The gridworld example is a great demonstration of this, because while we can’t reflect the preferences as a ranking of just the end states, the environment is simple enough that you can specify all the paths you don’t want to take to them. I don’t think it really matters whether you call that “anti-naturality that can be overcome with brute force in a simple environment” or just “not anti-naturality”.
- Max Harms 22 Jul 2024 16:32 UTC
  LW: 1 AF: 1
  0
  AF Parent
  Cool. Thanks for the clarification. I think what you call “anti-naturality” you should be calling “non-end-state consequentialism,” but I’m not very interested in linguistic turf-wars.
  It seems to me that while the gridworld is very simple, the ability to train agents to optimize for historical facts is not restricted to simple environments. For example, I think one can train an AI to cause a robot to do backflips by rewarding it every time it completes a backflip. In this context the environment and goal are significantly more complex^[1] than the gridworld and cannot be solved by brute-force. But number of backflips performed is certainly not something that can be measured at any given timeslice, including the “end-state.”
  If caring about historical facts is easy and common, why is it important to split this off and distinguish it?
  1. ^
    Though admittedly this situation is still selected for being simple enough to reason about. If needed I believe this point holds through AGI-level complexity, but things tend to get more muddled as things get more complex, and I’d prefer sticking to the minimal demonstration.
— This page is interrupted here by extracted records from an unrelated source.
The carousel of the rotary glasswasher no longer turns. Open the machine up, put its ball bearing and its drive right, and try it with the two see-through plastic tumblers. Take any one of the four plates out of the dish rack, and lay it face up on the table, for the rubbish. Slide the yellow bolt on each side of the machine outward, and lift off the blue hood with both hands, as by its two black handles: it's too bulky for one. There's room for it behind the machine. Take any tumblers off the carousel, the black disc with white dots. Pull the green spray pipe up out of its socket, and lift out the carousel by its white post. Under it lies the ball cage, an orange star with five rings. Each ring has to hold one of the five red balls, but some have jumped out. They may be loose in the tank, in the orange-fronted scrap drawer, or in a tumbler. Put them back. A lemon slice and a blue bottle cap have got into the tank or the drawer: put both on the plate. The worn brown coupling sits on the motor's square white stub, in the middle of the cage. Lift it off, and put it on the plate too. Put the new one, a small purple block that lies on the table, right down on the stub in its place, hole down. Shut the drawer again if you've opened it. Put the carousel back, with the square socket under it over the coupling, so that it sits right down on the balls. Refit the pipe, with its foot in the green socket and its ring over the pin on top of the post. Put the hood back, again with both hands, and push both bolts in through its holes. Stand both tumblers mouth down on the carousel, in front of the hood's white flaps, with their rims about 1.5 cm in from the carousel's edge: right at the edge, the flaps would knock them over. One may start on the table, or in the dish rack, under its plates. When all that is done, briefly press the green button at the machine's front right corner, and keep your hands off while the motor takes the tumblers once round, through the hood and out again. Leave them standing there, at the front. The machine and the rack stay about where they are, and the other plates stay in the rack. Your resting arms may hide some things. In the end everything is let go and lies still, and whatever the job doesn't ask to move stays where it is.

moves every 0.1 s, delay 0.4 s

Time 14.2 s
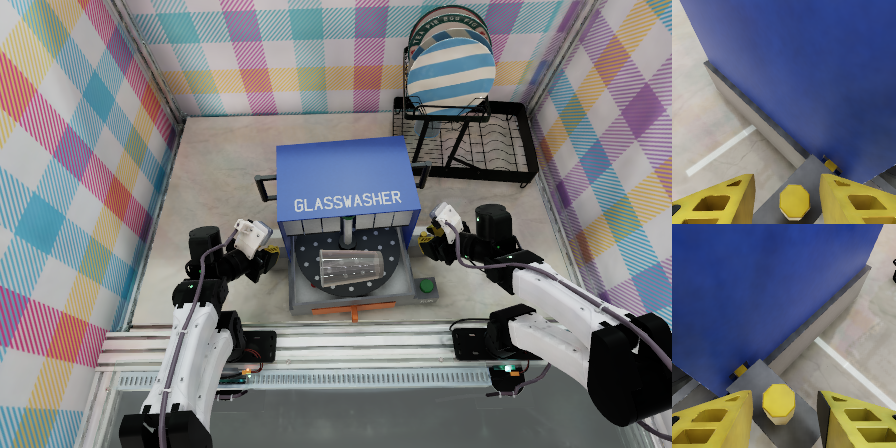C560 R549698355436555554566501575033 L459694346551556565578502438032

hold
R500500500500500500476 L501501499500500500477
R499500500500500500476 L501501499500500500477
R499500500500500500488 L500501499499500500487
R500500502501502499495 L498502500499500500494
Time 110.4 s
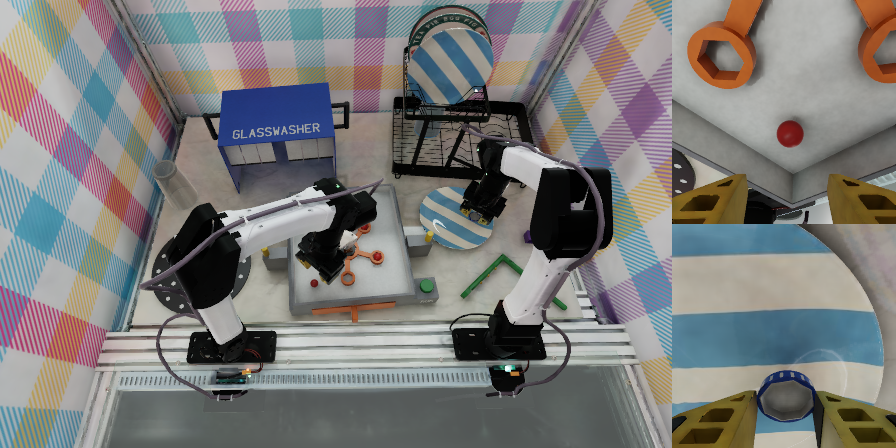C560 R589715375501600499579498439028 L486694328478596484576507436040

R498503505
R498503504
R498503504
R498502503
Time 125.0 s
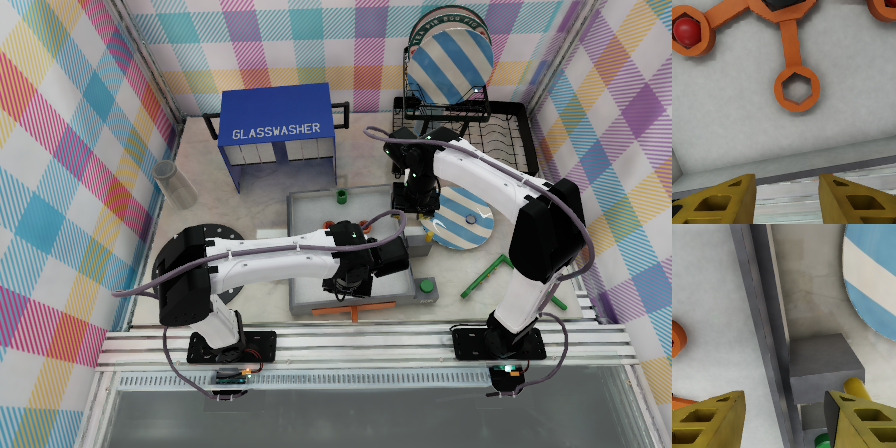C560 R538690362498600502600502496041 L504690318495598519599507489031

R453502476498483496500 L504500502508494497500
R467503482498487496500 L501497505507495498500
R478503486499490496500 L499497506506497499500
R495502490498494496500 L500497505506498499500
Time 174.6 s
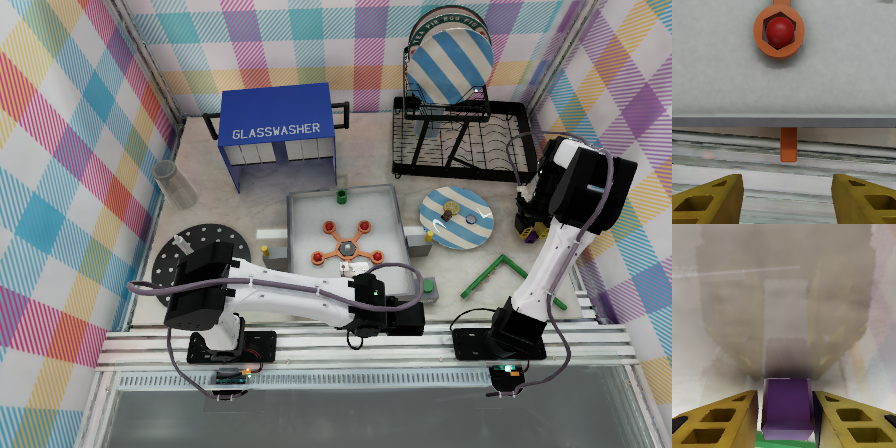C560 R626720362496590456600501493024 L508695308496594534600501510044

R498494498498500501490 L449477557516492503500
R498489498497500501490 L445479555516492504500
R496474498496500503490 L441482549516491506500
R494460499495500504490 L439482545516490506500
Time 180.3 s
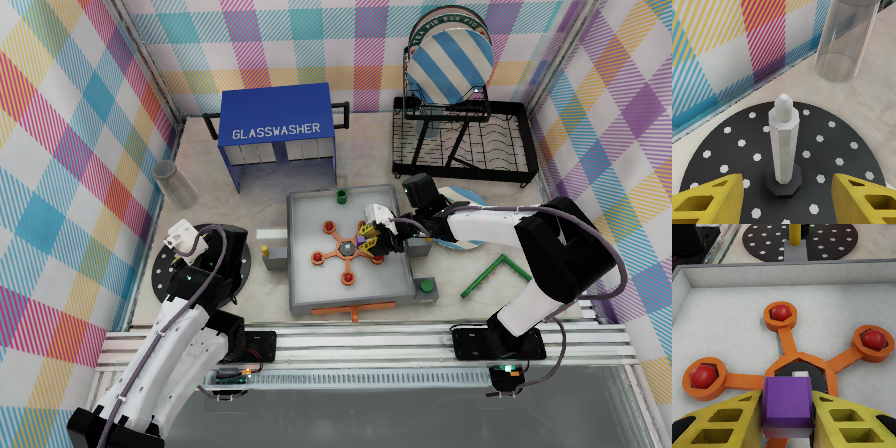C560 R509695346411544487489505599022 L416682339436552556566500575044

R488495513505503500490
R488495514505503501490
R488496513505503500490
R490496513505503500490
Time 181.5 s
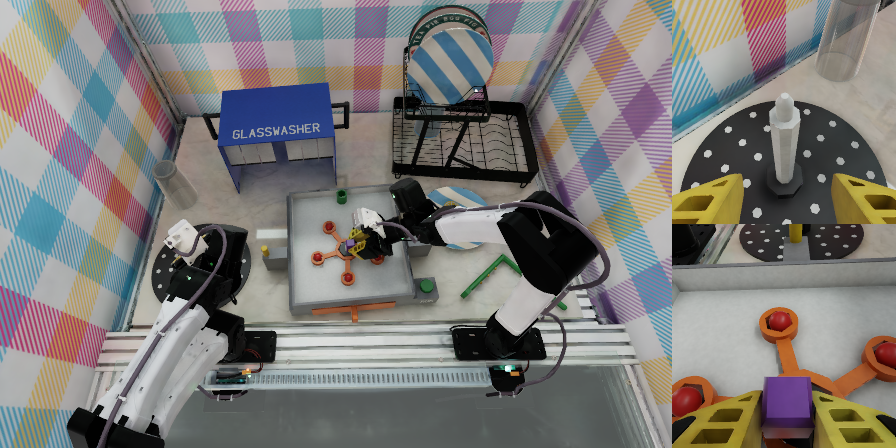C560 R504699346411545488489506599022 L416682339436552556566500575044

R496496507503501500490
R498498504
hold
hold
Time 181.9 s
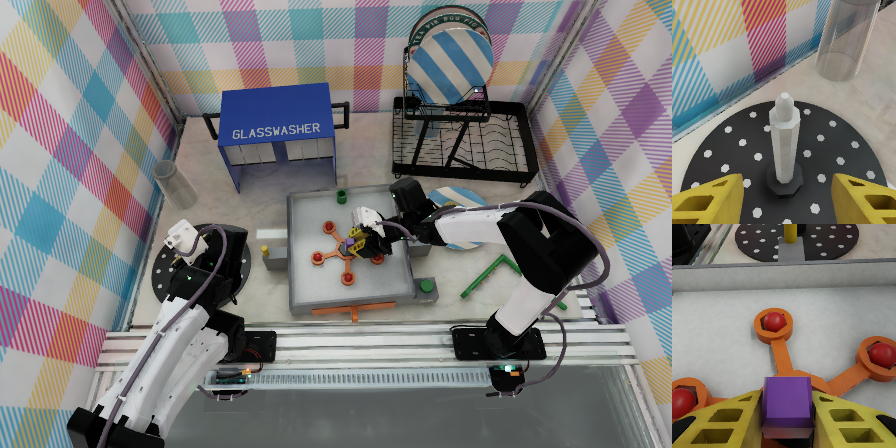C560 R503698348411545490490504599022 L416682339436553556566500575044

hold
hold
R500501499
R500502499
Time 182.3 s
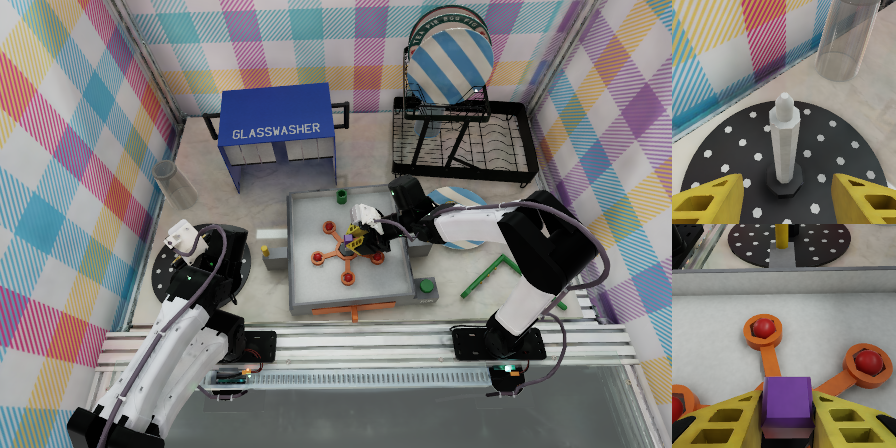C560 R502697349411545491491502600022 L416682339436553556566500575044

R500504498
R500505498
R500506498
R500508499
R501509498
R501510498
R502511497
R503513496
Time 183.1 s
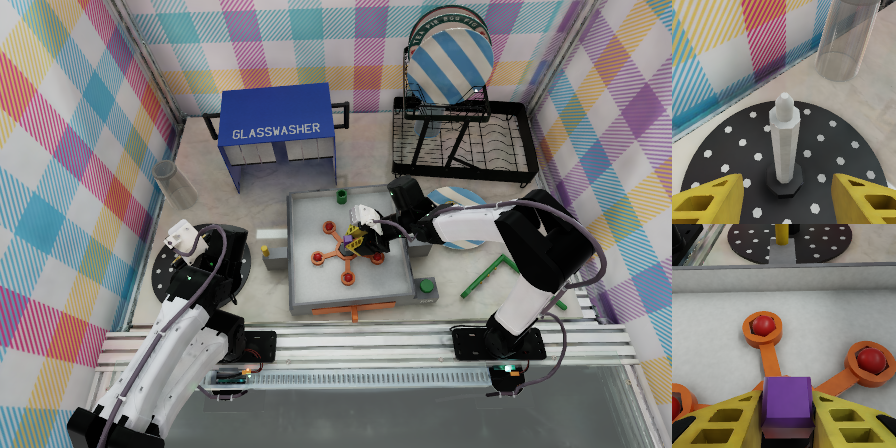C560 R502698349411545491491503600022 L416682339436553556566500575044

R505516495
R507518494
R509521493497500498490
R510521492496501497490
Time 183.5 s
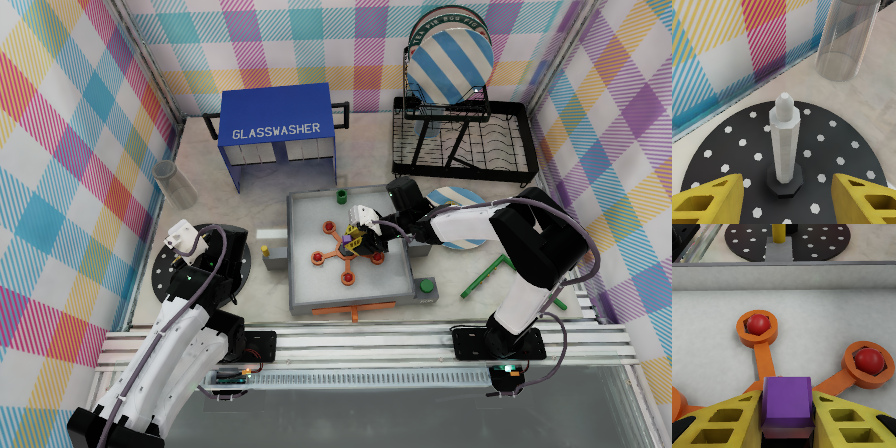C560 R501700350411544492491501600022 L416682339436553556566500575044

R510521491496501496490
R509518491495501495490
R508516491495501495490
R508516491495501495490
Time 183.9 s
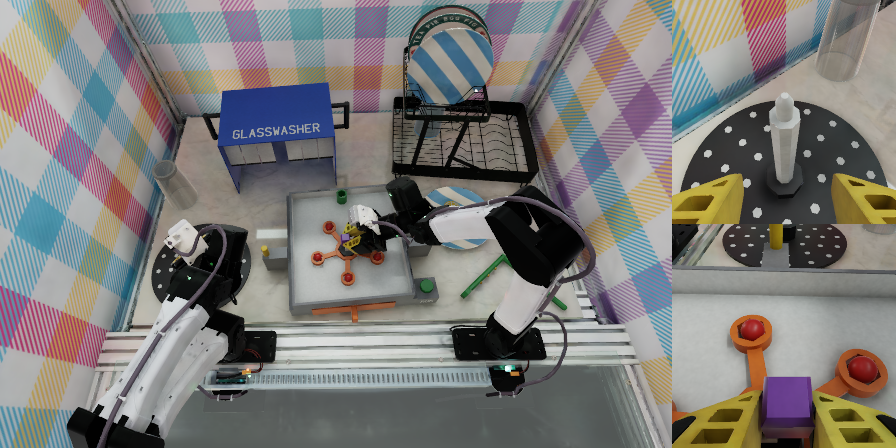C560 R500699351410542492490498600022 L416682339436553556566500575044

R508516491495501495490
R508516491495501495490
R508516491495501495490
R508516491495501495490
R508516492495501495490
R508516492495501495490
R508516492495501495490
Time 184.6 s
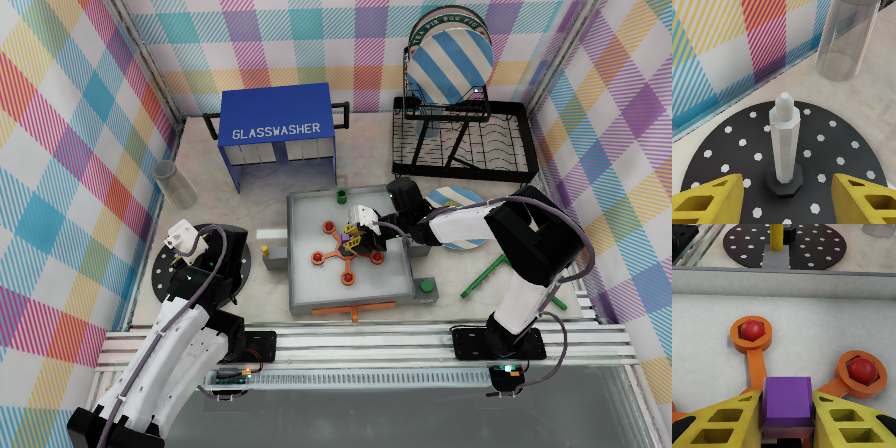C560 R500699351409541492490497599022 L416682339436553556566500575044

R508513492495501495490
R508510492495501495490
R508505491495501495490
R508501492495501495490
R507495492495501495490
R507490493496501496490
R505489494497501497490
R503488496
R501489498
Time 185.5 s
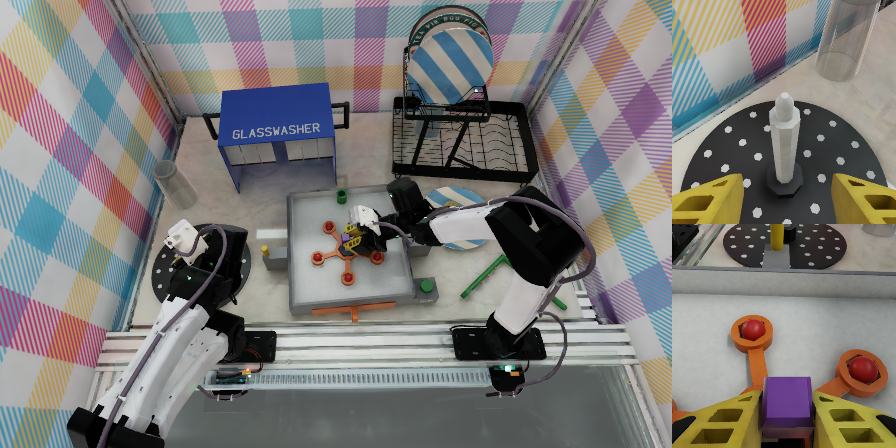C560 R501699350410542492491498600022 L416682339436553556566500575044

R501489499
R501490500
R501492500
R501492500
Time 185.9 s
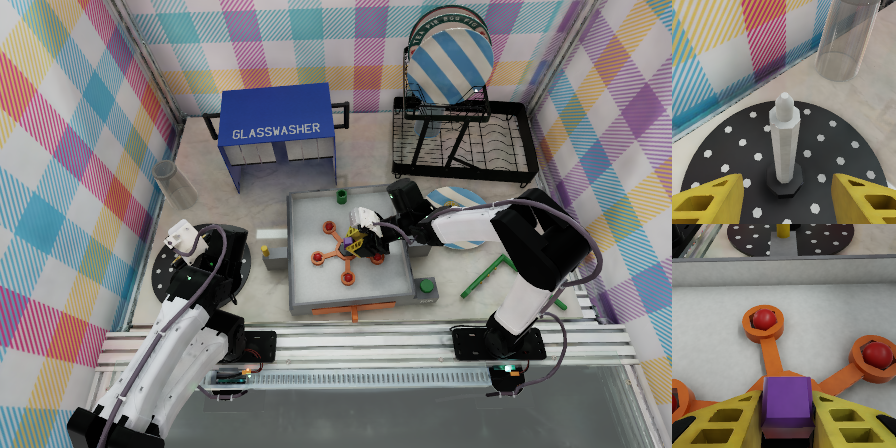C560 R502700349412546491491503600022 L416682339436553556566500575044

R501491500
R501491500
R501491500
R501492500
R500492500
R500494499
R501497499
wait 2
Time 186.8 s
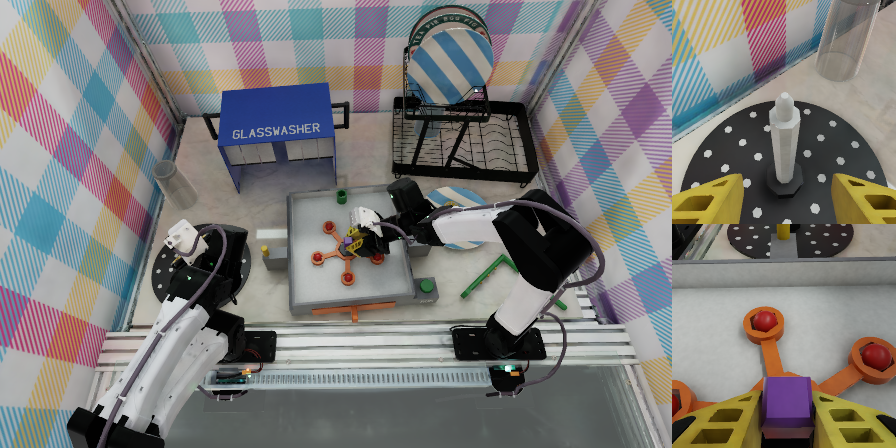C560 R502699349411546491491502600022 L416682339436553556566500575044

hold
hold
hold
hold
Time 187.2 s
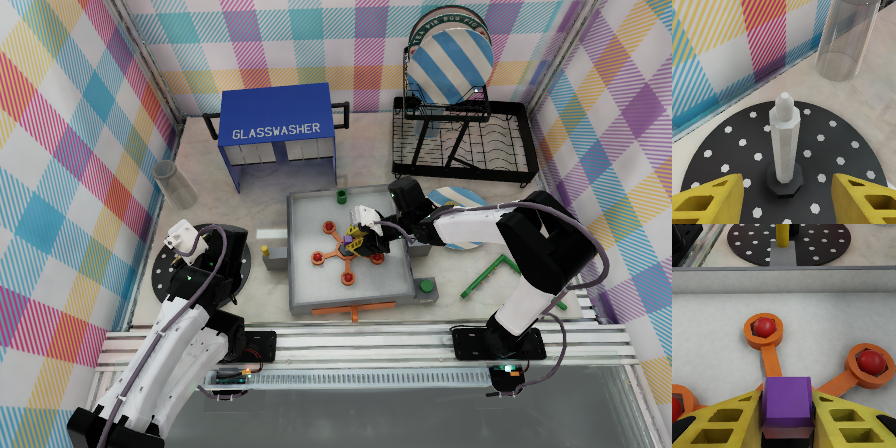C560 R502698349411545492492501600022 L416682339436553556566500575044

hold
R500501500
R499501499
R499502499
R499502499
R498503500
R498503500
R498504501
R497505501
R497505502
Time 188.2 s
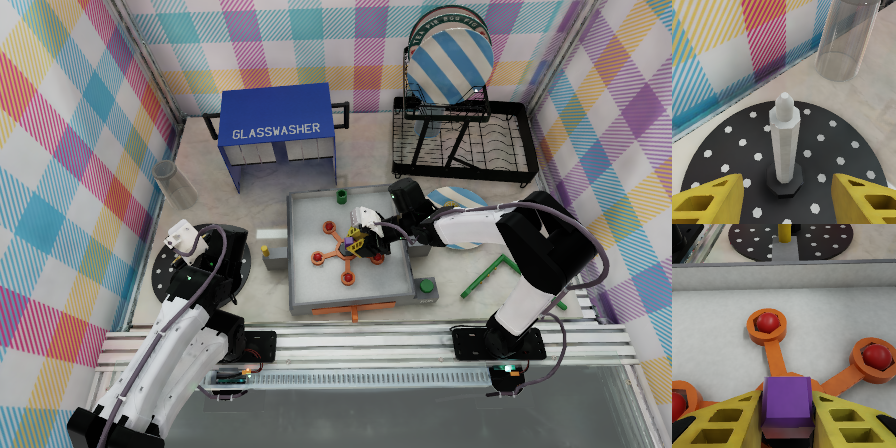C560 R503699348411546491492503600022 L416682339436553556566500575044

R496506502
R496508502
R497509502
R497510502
  - Rubi J. Hudson 24 Jul 2024 6:54 UTC
    LW: 1 AF: 1
    0
    AF Parent
    The backflip example does not strike me as very complex, but the crucial difference and the answer to your question is that training procedures do not teach a robot to do every kind of backflip, just a subset. This is important because when we reverse it, we want non-manipulation to cover the entire set of manipulations. I think it’s probably feasible to have AI not manipulate us using one particular type of manipulation.
    On a separate note, could you clarify what you mean by “anti-natural”? I’ll keep in mind your previous caveat that it’s not definitive.
    - Max Harms 29 Jul 2024 16:53 UTC
      LW: 4 AF: 4
      2
      AF Parent
      Sure, let’s talk about anti-naturality. I wrote some about my perspective on it here: https://www.alignmentforum.org/s/KfCjeconYRdFbMxsy/p/3HMh7ES4ACpeDKtsW#_Anti_Naturality__and_Hardness
      More directly, I would say that general competence/intelligence is connected with certain ways of thinking. For example, modes of thinking that focus on tracking scarce resources and bottlenecks are generally useful. If we think about processes that select for intelligence, those processes are naturally^[1] going to select these ways of thinking. Some properties we might imagine a mind having, such as only thinking locally, are the opposite of this—if we select for them, we are fighting the intelligence gradient. To say that a goal is anti-natural means that accomplishing that goal involves learning to think in anti-natural ways, and thus training a mind to have that goal is like swimming against the current, and we should expect it to potentially break if the training processes puts too much weight on competence compared to alignment. Minds with anti-natural goals are possible, but harder to produce using known methods, for the most part.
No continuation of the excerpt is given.